LIC acknowledges that it may lose more of its market share if it does not offer its products on third party websites, signaling that dependence on the agent network for distribution may have to reduce in future for sustainability and growth.

Covid impact on claims

LIC’s insurance claims by death increased during the pandemic. For FY19, FY20, FY21 and the six months ended 30 September 2021, its insurance claims by death in benefits paid (net) were 17,128.84 crore, 17,527.98 crore, 23,926.89 crore and 21,734.15 crore, respectively, on a consolidated basis, which were 6.79%, 6.86%, 8.29% and 14.47% of its total insurance claims, respectively.

Equity investment

LIC’s realized investment income in equities for the six months ended 30 September 2021 was 35,987 crore. For FY21, ended 31 March 2021, its realized equity investment income (including interest, dividend and amortization and realized gains or losses) was 49,659 crore, up from 29,702 crore in FY20.

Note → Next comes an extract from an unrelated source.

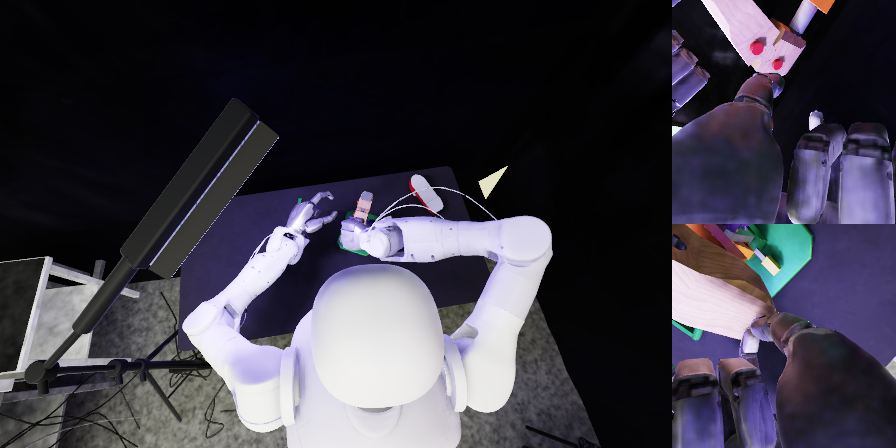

In FY19, its realized investment income from equities was higher at 34,799 crore. For context, equity markets were down at the end of FY20 as fears around the new covid wave began to spread.


LIC said that its gross NPA stood at 7.78% for FY21 while Net NPA stood at 0.05%. This is only for its debt portfolio. It disclosed NPA only for policy holders’ funds, not shareholders’ funds.


LIC paid 2,663 crore of dividend to the government in fiscal 2019 and retained its share of the surplus in fiscal 2020 and 2021 for the issuance of bonus equity shares to the government.


As on 6 February, LIC is involved in as many as 26,919 criminal, consumer, civil proceedings, tax proceedings and actions taken by statutory or regulatory authority.